The nature of her application to the board is unusual, say observers, noting that disputes going to the STB usually involve management of buildings and common property. Madam Teo did not have a good relationship with some of the other corporation members and the managing agents of the estate, Symphony Heights on Hume Avenue in Bukit Timah, the board noted in its decision grounds issued on Tuesday.

Together with some residents who supported her, she had sought to remove the managing agents at an EGM. For undisclosed reasons, the meeting did not take place. Instead, the council convened its own EGM in January, during which residents holding 67 per cent of the votes decided to remove her while 33 per cent dissented.

The management corporation refused her request to inspect the records related to the vote.

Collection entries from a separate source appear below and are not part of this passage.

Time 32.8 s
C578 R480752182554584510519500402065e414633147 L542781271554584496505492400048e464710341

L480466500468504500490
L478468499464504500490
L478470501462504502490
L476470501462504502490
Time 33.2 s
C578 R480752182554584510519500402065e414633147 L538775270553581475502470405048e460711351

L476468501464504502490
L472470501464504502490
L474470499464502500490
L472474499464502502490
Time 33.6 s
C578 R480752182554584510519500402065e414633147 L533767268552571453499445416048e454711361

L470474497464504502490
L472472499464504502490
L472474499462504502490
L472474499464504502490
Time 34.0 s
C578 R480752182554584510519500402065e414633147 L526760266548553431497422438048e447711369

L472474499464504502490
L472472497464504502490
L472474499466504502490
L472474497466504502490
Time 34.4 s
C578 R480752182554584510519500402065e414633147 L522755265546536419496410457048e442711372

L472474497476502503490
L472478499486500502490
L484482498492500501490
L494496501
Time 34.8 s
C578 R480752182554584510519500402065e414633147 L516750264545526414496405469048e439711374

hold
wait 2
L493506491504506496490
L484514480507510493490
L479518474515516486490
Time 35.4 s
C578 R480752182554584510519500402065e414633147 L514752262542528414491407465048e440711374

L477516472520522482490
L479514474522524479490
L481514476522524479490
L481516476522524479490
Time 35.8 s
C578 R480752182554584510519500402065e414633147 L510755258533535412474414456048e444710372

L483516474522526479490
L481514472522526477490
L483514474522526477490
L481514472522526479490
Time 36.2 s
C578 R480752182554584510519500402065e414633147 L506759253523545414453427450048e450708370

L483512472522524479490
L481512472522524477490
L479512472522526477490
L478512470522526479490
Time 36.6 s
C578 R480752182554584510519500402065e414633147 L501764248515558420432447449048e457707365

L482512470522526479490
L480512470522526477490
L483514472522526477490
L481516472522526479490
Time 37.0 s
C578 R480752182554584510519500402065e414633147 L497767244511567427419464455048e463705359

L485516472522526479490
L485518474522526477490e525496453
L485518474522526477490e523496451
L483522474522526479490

The corporation's lawyer Ronnie Tan argued the material was protected by legal professional privilege as it formed part of the confidential communication between lawyer and client. It claimed she was seeking to identify the proxies to harass them.

But the board ruled the proxy forms for the EGM, attendance records and evidence of the vote count were not part of communications between the corporation and its lawyers and was thus not covered by professional privilege.

It also was not convinced Madam Teo would harass those who voted against her and ordered the corporation to supply all the information and documents relating to the EGM.

But the STB declined to nullify the resolution to remove her, even though it accepted that the required notice period had not been given for the holding of the EGM as argued by Madam Teo's lawyer Kenneth Au-Yong. The board felt that the notice did not prejudice her case as there was no clear evidence she could have mustered more votes if the requisite notice period was observed.